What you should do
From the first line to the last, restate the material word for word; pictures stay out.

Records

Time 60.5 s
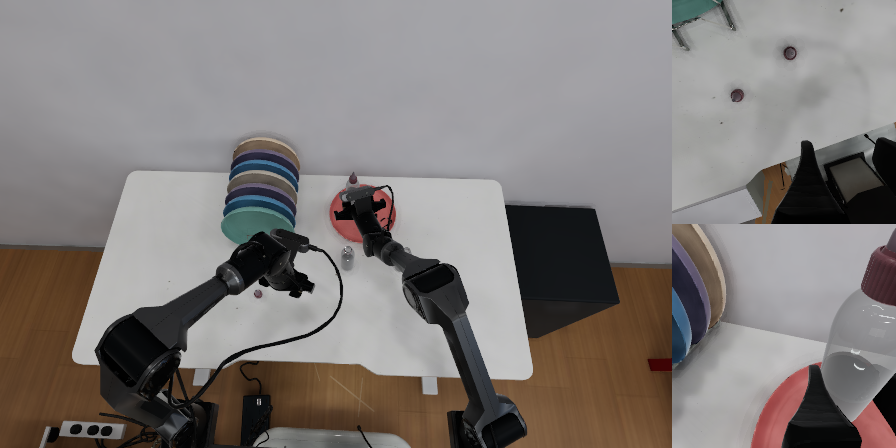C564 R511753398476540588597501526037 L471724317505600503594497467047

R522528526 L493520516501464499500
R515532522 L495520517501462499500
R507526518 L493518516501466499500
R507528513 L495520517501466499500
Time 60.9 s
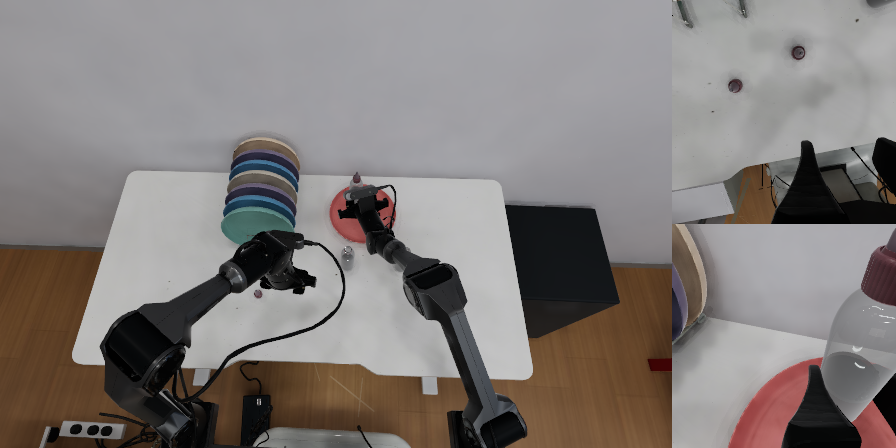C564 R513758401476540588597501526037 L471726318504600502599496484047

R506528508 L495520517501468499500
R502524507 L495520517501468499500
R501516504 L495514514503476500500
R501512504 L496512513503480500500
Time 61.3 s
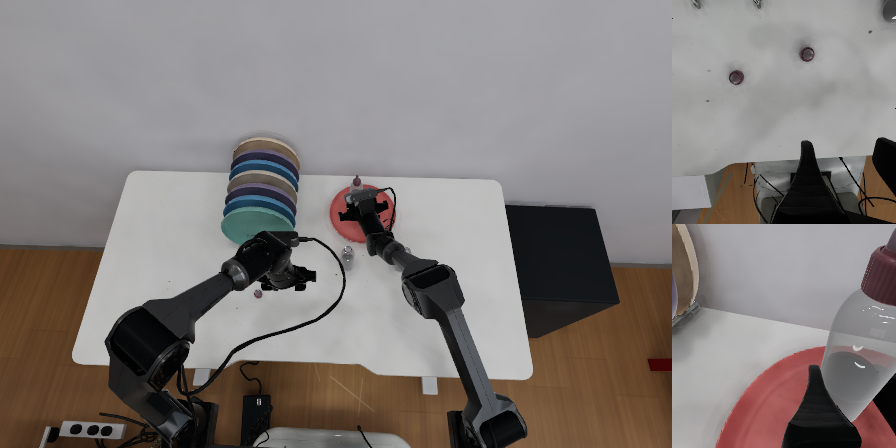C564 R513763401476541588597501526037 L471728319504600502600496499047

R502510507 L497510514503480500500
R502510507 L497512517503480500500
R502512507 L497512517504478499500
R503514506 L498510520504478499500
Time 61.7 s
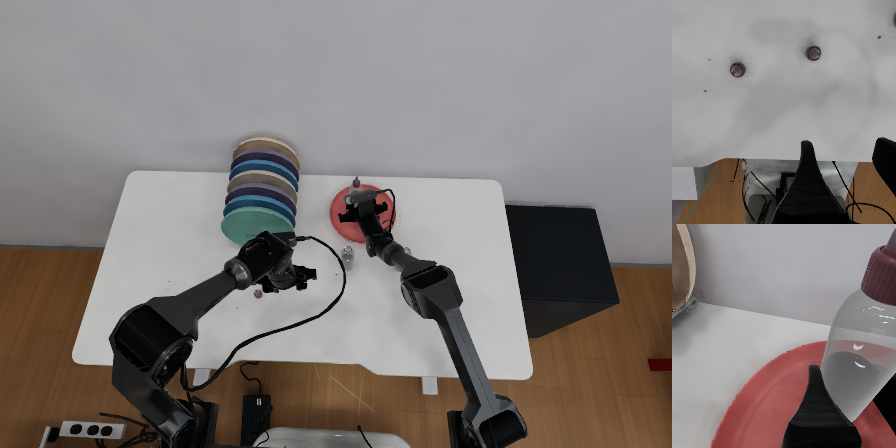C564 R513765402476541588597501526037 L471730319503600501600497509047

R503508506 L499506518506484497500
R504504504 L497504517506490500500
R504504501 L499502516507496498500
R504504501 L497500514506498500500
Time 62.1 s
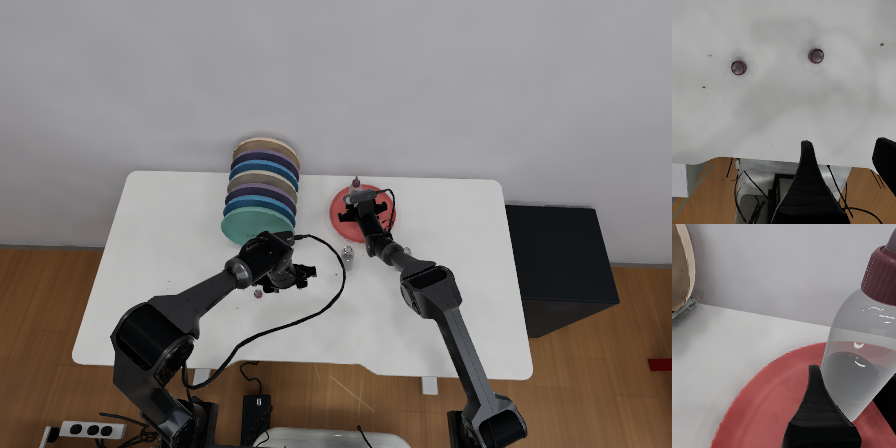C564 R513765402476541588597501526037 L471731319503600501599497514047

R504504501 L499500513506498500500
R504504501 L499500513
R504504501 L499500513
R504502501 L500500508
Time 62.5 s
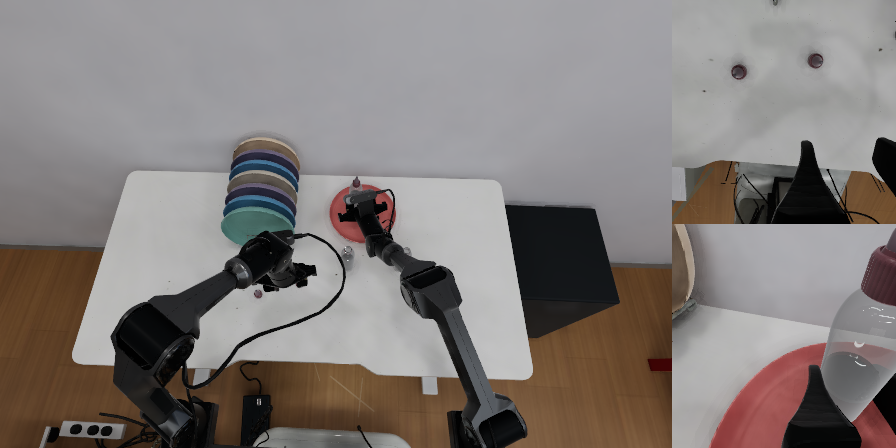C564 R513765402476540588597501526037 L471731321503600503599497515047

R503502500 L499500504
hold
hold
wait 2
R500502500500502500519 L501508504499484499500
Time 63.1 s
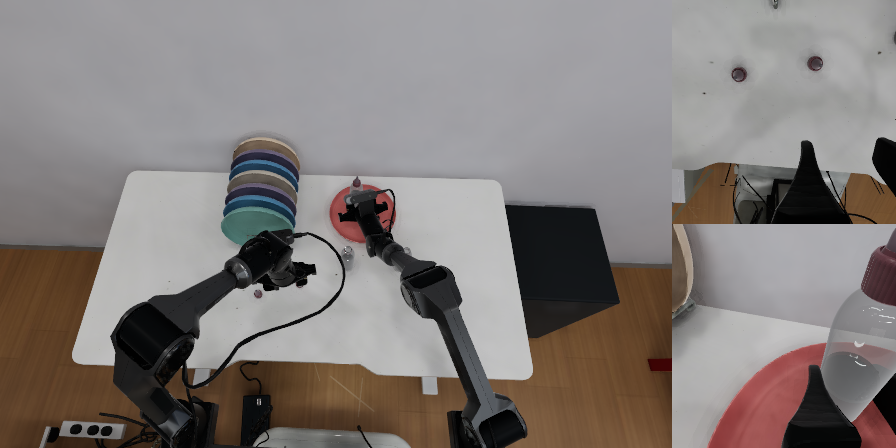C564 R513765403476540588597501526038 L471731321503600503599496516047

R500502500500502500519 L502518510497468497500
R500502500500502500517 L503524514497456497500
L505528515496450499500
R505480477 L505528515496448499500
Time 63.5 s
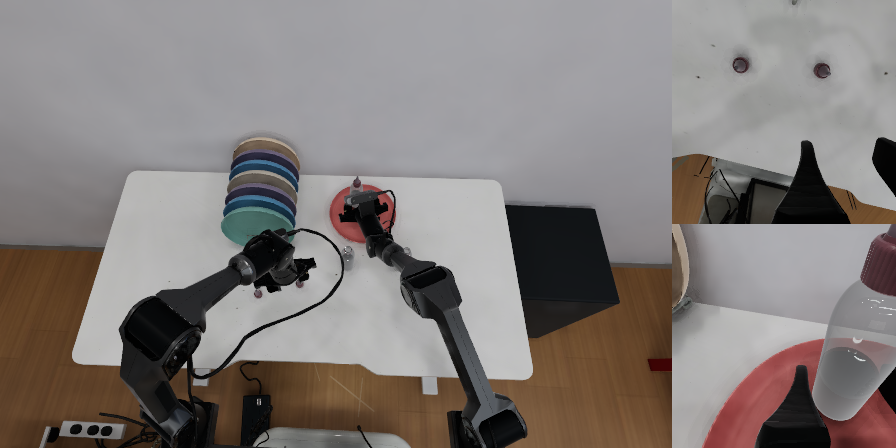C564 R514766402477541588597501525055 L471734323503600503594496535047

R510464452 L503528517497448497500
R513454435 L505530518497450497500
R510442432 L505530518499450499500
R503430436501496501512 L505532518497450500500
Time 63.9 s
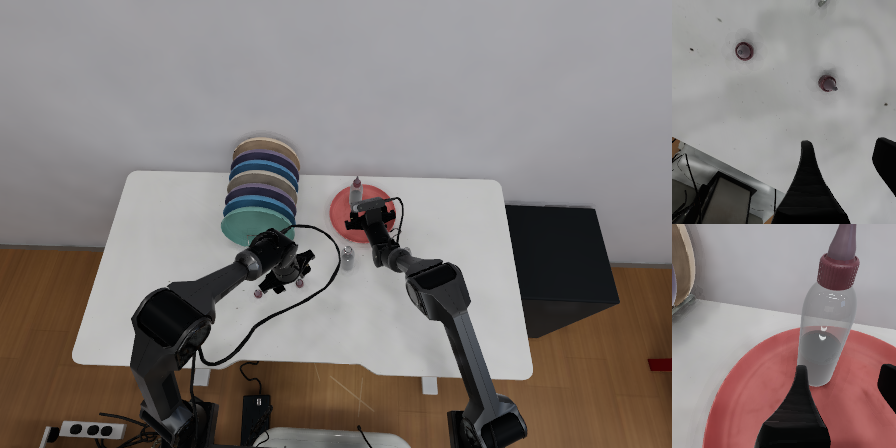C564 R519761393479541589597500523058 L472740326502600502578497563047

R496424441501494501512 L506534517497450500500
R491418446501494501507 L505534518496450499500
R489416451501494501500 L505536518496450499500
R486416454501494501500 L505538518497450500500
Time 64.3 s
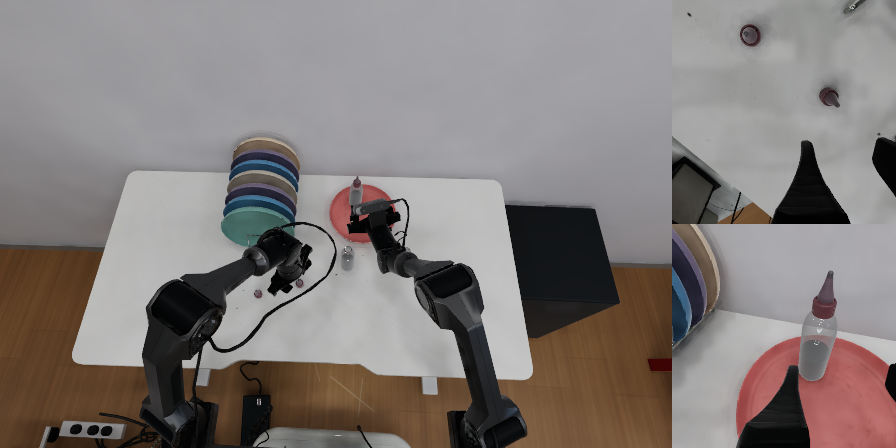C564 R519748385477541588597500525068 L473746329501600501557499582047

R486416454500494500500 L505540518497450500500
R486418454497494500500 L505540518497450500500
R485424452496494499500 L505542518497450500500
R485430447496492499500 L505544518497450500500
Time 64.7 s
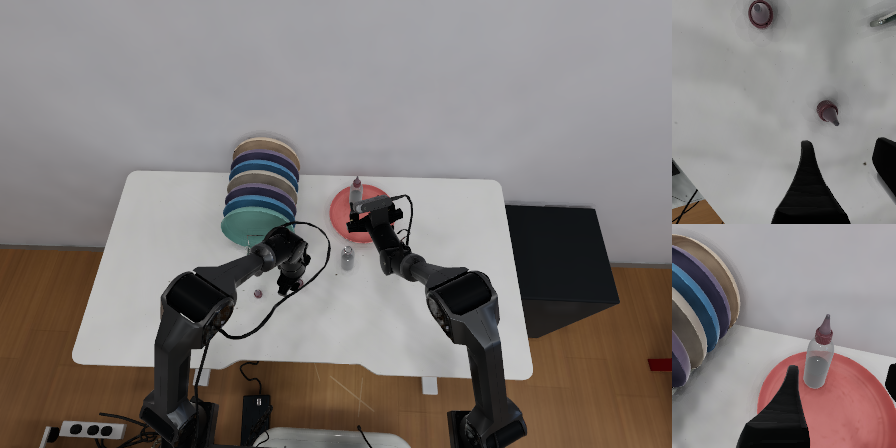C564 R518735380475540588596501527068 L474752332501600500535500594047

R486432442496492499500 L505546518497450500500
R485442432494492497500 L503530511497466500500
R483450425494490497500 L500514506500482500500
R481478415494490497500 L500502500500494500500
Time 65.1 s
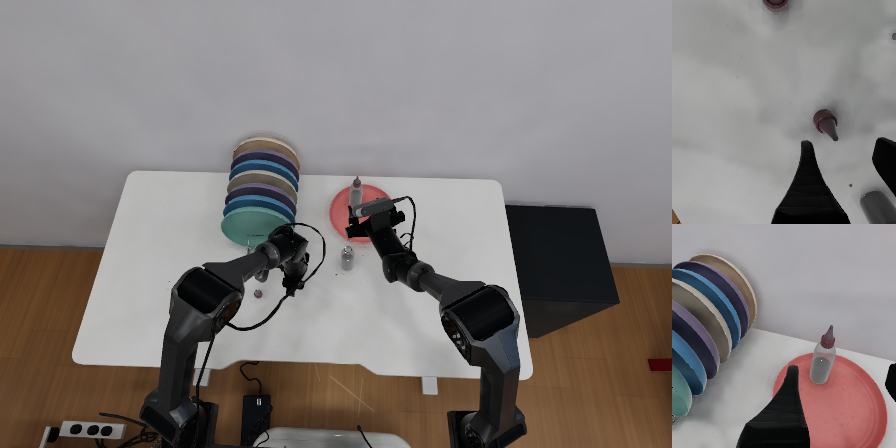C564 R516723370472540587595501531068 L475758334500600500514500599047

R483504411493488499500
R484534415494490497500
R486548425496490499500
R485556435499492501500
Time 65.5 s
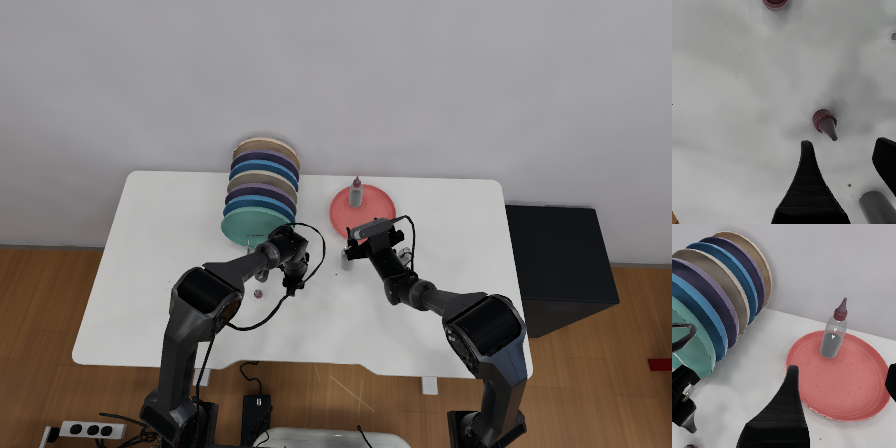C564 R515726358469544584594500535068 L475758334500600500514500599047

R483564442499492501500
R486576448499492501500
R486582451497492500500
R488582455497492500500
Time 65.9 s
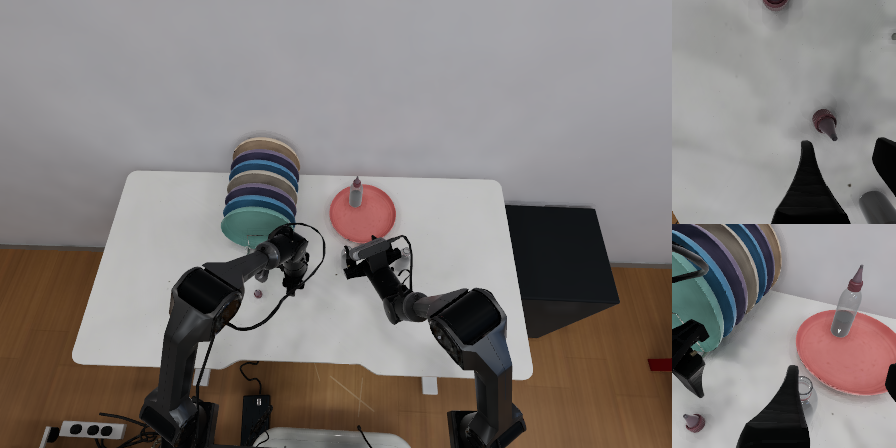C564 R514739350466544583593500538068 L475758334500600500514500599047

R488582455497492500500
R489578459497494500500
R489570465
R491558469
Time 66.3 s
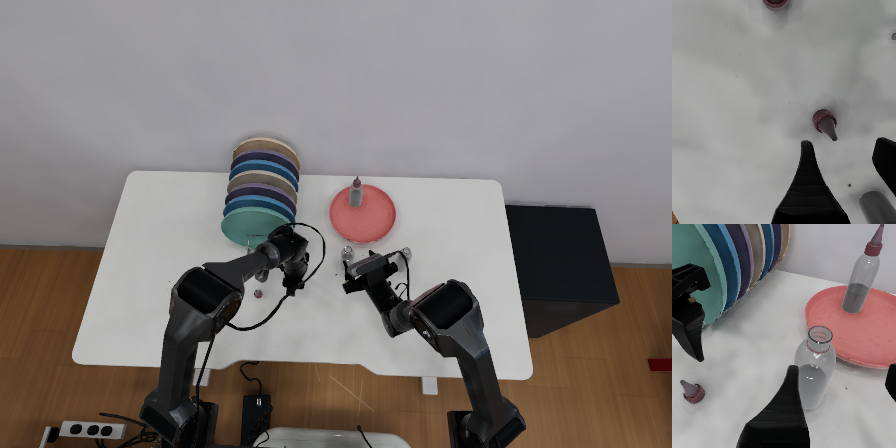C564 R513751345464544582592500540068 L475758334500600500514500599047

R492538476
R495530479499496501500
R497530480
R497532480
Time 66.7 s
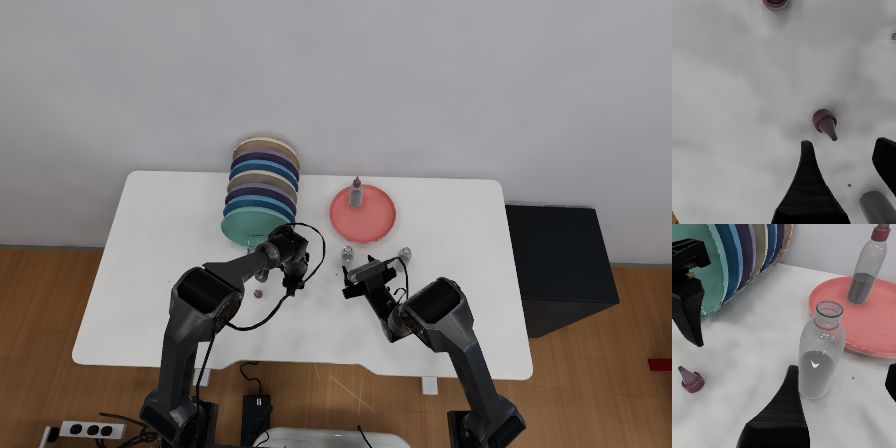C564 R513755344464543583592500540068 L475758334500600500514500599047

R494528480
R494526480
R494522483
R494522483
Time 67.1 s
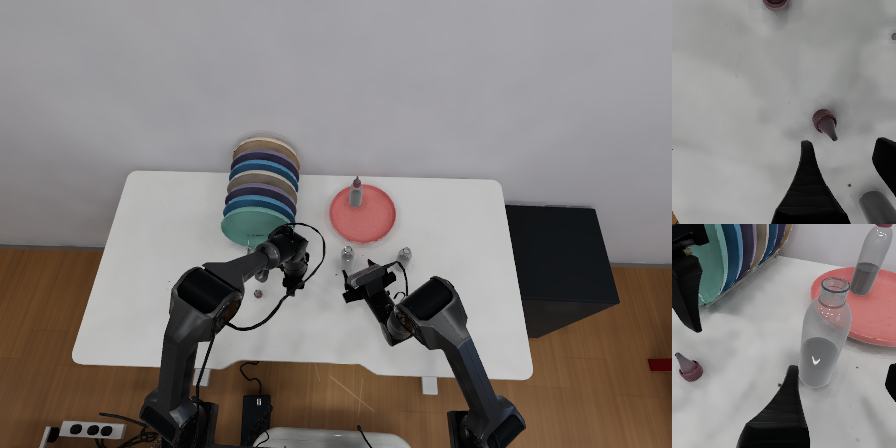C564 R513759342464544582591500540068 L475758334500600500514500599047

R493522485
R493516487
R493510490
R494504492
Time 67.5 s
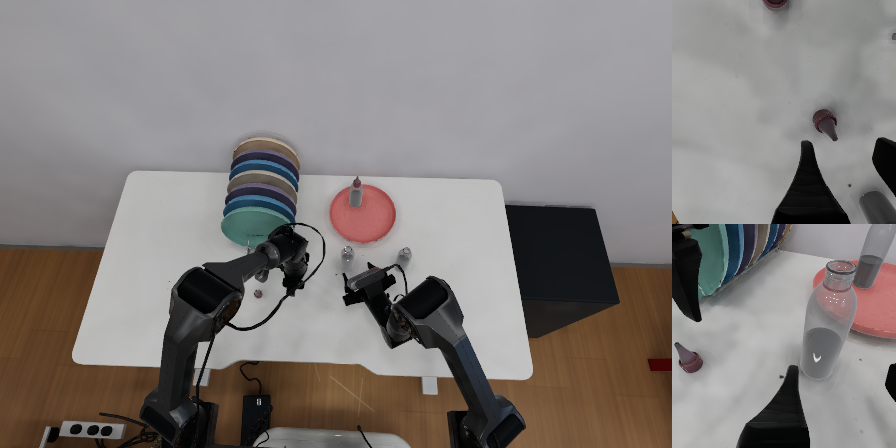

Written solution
Time 60.5 s
C564 R511753398476540588597501526037 L471724317505600503594497467047

R522528526 L493520516501464499500
R515532522 L495520517501462499500
R507526518 L493518516501466499500
R507528513 L495520517501466499500
Time 60.9 s
C564 R513758401476540588597501526037 L471726318504600502599496484047

R506528508 L495520517501468499500
R502524507 L495520517501468499500
R501516504 L495514514503476500500
R501512504 L496512513503480500500
Time 61.3 s
C564 R513763401476541588597501526037 L471728319504600502600496499047

R502510507 L497510514503480500500
R502510507 L497512517503480500500
R502512507 L497512517504478499500
R503514506 L498510520504478499500
Time 61.7 s
C564 R513765402476541588597501526037 L471730319503600501600497509047

R503508506 L499506518506484497500
R504504504 L497504517506490500500
R504504501 L499502516507496498500
R504504501 L497500514506498500500
Time 62.1 s
C564 R513765402476541588597501526037 L471731319503600501599497514047

R504504501 L499500513506498500500
R504504501 L499500513
R504504501 L499500513
R504502501 L500500508
Time 62.5 s
C564 R513765402476540588597501526037 L471731321503600503599497515047

R503502500 L499500504
hold
hold
wait 2
R500502500500502500519 L501508504499484499500
Time 63.1 s
C564 R513765403476540588597501526038 L471731321503600503599496516047

R500502500500502500519 L502518510497468497500
R500502500500502500517 L503524514497456497500
L505528515496450499500
R505480477 L505528515496448499500
Time 63.5 s
C564 R514766402477541588597501525055 L471734323503600503594496535047

R510464452 L503528517497448497500
R513454435 L505530518497450497500
R510442432 L505530518499450499500
R503430436501496501512 L505532518497450500500
Time 63.9 s
C564 R519761393479541589597500523058 L472740326502600502578497563047

R496424441501494501512 L506534517497450500500
R491418446501494501507 L505534518496450499500
R489416451501494501500 L505536518496450499500
R486416454501494501500 L505538518497450500500
Time 64.3 s
C564 R519748385477541588597500525068 L473746329501600501557499582047

R486416454500494500500 L505540518497450500500
R486418454497494500500 L505540518497450500500
R485424452496494499500 L505542518497450500500
R485430447496492499500 L505544518497450500500
Time 64.7 s
C564 R518735380475540588596501527068 L474752332501600500535500594047

R486432442496492499500 L505546518497450500500
R485442432494492497500 L503530511497466500500
R483450425494490497500 L500514506500482500500
R481478415494490497500 L500502500500494500500
Time 65.1 s
C564 R516723370472540587595501531068 L475758334500600500514500599047

R483504411493488499500
R484534415494490497500
R486548425496490499500
R485556435499492501500
Time 65.5 s
C564 R515726358469544584594500535068 L475758334500600500514500599047

R483564442499492501500
R486576448499492501500
R486582451497492500500
R488582455497492500500
Time 65.9 s
C564 R514739350466544583593500538068 L475758334500600500514500599047

R488582455497492500500
R489578459497494500500
R489570465
R491558469
Time 66.3 s
C564 R513751345464544582592500540068 L475758334500600500514500599047

R492538476
R495530479499496501500
R497530480
R497532480
Time 66.7 s
C564 R513755344464543583592500540068 L475758334500600500514500599047

R494528480
R494526480
R494522483
R494522483
Time 67.1 s
C564 R513759342464544582591500540068 L475758334500600500514500599047

R493522485
R493516487
R493510490
R494504492
Time 67.5 s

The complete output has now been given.